Now not the time for change from Labour, says Eluned Morgan as party trails in polls

David DeansWales political reporter
News imagePA Media Eluned Morgan is stood talking, wearing a purple and red jacket, a white bouse and a gold necklace. She is wearing red shiny glasses with light red spots on the arms, and earrings.PA Media
The Welsh first minister has argued voters should stick with her Labour party during a time of "global instability"

First Minister Eluned Morgan says "now is not the time for change" as her Labour party trails in the polls for Wales' Senedd election.

Morgan said that in a world of "global instability" voters should stick with the party that has run Wales' government since 1999.

Opinion polls suggest voters do not agree with her - with three recent surveys placing Labour in third behind Plaid Cymru and Reform UK.

In an interview with BBC Wales the first minister also said a freeze on recruiting NHS staff in Wales, which has seen some students looking abroad for work, is because the health service is now better at retaining staff.
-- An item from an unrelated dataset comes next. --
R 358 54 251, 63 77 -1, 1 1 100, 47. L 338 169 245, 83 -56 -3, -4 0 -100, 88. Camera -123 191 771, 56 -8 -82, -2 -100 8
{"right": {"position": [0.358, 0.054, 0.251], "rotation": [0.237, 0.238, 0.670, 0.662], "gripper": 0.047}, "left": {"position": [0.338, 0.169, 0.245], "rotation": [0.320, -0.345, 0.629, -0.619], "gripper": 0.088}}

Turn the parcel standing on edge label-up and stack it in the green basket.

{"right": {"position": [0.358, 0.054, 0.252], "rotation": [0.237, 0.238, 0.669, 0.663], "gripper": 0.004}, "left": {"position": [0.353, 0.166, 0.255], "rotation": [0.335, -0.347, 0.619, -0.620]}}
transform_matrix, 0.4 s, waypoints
Morgan was asked on BBC Radio Wales Breakfast on Wednesday why her party was promising to make council tax fairer after the election but did not do while in government.

She said: "I think it's really important to recognise that actually people are under pressure at the moment and what we need is stability.
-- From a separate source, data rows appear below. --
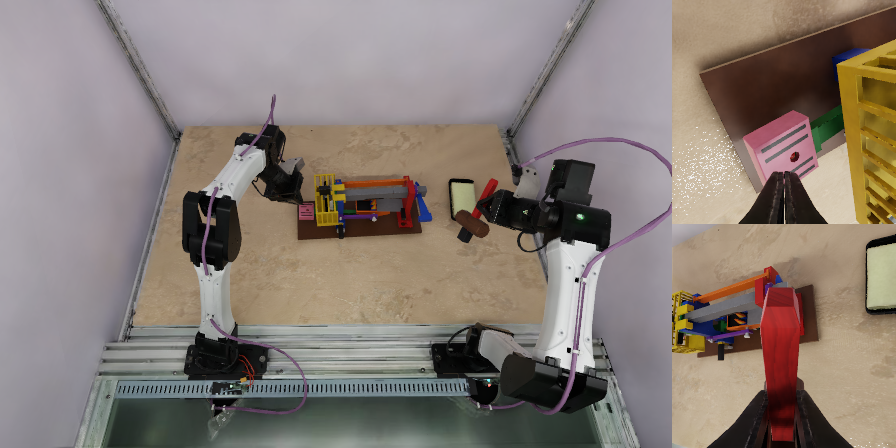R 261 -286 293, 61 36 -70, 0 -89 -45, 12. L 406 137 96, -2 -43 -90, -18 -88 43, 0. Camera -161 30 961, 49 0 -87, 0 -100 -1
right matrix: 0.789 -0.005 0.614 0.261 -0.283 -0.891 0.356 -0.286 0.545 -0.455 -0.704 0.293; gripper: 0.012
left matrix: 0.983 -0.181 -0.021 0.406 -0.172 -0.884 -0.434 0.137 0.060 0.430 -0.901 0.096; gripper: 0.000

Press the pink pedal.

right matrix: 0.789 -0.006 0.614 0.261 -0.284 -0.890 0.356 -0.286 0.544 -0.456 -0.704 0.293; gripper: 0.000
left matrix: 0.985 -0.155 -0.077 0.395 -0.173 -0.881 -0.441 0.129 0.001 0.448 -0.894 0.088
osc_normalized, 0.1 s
"We have massive instability and now is not the time for change."

Pressed on whether she understood why Labour was third in the polls, she said: "Incumbency is difficult and the longer you're in the more difficult it gets. That's a natural situation."

On NHS waiting lists, she suggested other parties would not know how to get them down.
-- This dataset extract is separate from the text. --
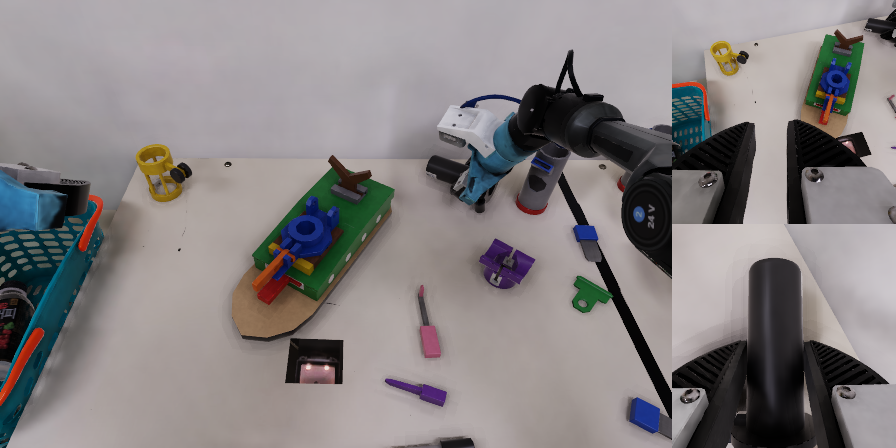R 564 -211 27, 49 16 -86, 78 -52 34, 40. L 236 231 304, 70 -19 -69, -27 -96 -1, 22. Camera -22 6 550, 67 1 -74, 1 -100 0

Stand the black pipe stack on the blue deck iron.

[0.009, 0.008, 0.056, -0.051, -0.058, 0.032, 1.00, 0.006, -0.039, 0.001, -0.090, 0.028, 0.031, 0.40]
"When you get new parties who don't know the system, don't know how to do it, there will be a halt to progress and I fear that's what's likely to happen if you get new governments," she said.

Morgan said there was "significant progress" in reducing waiting lists in Wales, but said they did not know if she would meet her own targets - with official figures due to be published on Thursday.

The Welsh government had promised to cut waiting lists by 200,000, eliminating waits of two years or more, and making sure nobody is waiting more than eight weeks for a diagnostic tests.

The number of people waiting for treatment did see a record drop in January, but the number of patients waiting longer than the target times for both diagnostics and therapies had risen.

Morgan also argued that the NHS recruitment freeze which has seen the Welsh government come under fire for in recent weeks had arisen from an improvement in how staff are retained in the health service.

"We have increased the numbers very significantly in the NHS. We had very high levels of agency workers in the NHS," she said.

"The fact is those have come tumbling down. We have much better retention rates, and that is the reason why we're in this situation.

"It's because, ironically, things have become better and clearly there is knock-on effect.

"I do understand why people in those situations be very frustrated. I'm very confident that when you've got 112,000 people working in the NHS, there is always staff turnover and there will be opportunities for these people in future."